This time, organic chemists in China have announced that they have discovered a high-efficiency method for degrading plastic, a technique that can also be used to turn plastic into diesel fuel.

There are two main problems with most methods for breaking down polyethylene plastic resins. The process is either too energy intensive, or, like the plastic-eating microbes developed in Japan, not easily scalable. Yet Zheng Huang, who led the new research project, claims that his technique overcomes both obstacles.

“Our products are much cleaner than those obtained by conventional [combustion] methods,” Huang said recently to Gizmodo Australia.

Huang is a Chinese Academy of Sciences chemist, and writing in Science Advances he describes a new method for degrading PET at temperatures of just 150 degrees Celsius with one weird trick: adding a common organometallic catalyst to the reaction.

So far the method has only been demonstrated with small samples of plastic packaging, like bags and bottles.

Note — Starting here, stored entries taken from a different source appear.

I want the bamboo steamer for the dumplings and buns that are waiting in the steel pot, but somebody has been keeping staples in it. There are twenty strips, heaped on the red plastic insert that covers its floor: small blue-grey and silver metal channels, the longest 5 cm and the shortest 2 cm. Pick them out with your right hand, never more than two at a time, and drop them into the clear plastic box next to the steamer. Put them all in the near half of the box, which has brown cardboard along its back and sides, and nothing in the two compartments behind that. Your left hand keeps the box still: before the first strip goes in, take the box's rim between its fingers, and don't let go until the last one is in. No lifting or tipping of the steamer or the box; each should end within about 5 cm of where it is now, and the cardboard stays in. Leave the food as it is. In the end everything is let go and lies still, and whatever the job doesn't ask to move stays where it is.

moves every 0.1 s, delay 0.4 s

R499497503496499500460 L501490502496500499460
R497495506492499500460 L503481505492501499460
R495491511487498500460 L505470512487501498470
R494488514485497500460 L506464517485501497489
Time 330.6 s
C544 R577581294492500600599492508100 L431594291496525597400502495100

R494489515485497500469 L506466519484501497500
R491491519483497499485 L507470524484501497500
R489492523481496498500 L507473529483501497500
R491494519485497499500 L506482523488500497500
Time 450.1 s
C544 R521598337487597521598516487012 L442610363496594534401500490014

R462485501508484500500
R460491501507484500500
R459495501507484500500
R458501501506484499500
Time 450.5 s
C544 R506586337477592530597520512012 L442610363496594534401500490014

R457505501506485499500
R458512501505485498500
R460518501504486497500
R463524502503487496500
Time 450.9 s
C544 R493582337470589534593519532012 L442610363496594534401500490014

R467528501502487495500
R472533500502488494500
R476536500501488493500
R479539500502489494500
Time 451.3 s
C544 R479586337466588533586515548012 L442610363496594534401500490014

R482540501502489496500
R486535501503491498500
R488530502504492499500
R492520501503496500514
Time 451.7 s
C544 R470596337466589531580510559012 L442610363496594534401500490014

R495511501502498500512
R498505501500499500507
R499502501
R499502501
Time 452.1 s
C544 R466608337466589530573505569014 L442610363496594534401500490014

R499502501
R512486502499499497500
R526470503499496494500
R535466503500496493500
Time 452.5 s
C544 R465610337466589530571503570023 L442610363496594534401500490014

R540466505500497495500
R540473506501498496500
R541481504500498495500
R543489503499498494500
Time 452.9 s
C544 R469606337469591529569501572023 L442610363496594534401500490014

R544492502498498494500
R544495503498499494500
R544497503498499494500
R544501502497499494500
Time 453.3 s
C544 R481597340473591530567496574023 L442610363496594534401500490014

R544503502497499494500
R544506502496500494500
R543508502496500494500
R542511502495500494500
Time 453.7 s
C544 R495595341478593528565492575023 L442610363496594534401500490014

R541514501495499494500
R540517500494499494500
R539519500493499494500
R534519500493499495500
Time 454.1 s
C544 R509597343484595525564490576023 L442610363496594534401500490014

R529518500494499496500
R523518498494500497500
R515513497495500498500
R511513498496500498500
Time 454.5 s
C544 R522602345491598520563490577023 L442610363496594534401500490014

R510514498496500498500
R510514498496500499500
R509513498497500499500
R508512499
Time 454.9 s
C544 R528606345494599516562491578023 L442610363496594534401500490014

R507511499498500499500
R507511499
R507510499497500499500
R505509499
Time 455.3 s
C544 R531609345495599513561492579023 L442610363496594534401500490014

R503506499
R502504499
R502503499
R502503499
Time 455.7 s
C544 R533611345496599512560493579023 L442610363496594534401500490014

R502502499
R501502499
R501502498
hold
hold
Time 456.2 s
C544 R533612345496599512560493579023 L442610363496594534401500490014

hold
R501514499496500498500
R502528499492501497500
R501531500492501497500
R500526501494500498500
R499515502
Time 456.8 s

Already, PET is one of the most highly recycled materials on the planet, and there are a combined 19,400 curbside recycling and drop-off programs in the United States alone. As much as 100% of a PET plastic can be recycled, yet diversion efforts have failed to keep plastic out of the world’s landfills and oceans.

So while Huang’s claims about plastic degradation should be taken with a grain of salt for now, the technology does seem incredibly promising.

“We think that the future potential is there — as long as we can improve the efficiency and reduce the cost of the iridium,” Huang said. “Hopefully, very soon we can scale up the process from gram scale in the lab to kilogram and even ton scale.”